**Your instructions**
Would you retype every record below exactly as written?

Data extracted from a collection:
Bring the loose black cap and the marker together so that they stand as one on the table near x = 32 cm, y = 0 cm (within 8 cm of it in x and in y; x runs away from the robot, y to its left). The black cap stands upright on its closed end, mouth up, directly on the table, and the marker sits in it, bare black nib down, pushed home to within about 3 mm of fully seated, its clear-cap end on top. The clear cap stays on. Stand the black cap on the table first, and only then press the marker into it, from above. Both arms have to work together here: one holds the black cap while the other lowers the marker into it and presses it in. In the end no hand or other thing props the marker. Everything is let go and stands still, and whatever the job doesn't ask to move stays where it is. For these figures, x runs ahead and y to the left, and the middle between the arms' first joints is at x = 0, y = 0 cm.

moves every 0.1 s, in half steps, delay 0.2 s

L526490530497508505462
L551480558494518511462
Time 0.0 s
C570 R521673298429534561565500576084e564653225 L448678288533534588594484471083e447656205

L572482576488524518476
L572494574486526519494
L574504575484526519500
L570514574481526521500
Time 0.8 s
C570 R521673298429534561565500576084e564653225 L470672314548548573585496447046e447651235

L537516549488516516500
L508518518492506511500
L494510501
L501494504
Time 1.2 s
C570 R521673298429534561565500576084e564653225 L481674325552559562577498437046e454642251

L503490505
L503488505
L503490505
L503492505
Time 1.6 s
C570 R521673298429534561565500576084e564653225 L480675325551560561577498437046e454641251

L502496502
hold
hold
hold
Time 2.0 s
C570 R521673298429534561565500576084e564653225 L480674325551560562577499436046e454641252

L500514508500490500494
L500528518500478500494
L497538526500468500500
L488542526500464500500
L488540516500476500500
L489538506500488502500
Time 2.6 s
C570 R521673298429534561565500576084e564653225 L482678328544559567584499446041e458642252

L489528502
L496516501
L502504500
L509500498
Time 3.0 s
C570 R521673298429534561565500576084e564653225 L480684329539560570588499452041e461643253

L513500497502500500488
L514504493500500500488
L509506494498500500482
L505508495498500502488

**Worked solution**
Bring the loose black cap and the marker together so that they stand as one on the table near x = 32 cm, y = 0 cm (within 8 cm of it in x and in y; x runs away from the robot, y to its left). The black cap stands upright on its closed end, mouth up, directly on the table, and the marker sits in it, bare black nib down, pushed home to within about 3 mm of fully seated, its clear-cap end on top. The clear cap stays on. Stand the black cap on the table first, and only then press the marker into it, from above. Both arms have to work together here: one holds the black cap while the other lowers the marker into it and presses it in. In the end no hand or other thing props the marker. Everything is let go and stands still, and whatever the job doesn't ask to move stays where it is. For these figures, x runs ahead and y to the left, and the middle between the arms' first joints is at x = 0, y = 0 cm.

moves every 0.1 s, in half steps, delay 0.2 s

L526490530497508505462
L551480558494518511462
Time 0.0 s
C570 R521673298429534561565500576084e564653225 L448678288533534588594484471083e447656205

L572482576488524518476
L572494574486526519494
L574504575484526519500
L570514574481526521500
Time 0.8 s
C570 R521673298429534561565500576084e564653225 L470672314548548573585496447046e447651235

L537516549488516516500
L508518518492506511500
L494510501
L501494504
Time 1.2 s
C570 R521673298429534561565500576084e564653225 L481674325552559562577498437046e454642251

L503490505
L503488505
L503490505
L503492505
Time 1.6 s
C570 R521673298429534561565500576084e564653225 L480675325551560561577498437046e454641251

L502496502
hold
hold
hold
Time 2.0 s
C570 R521673298429534561565500576084e564653225 L480674325551560562577499436046e454641252

L500514508500490500494
L500528518500478500494
L497538526500468500500
L488542526500464500500
L488540516500476500500
L489538506500488502500
Time 2.6 s
C570 R521673298429534561565500576084e564653225 L482678328544559567584499446041e458642252

L489528502
L496516501
L502504500
L509500498
Time 3.0 s
C570 R521673298429534561565500576084e564653225 L480684329539560570588499452041e461643253

L513500497502500500488
L514504493500500500488
L509506494498500500482
L505508495498500502488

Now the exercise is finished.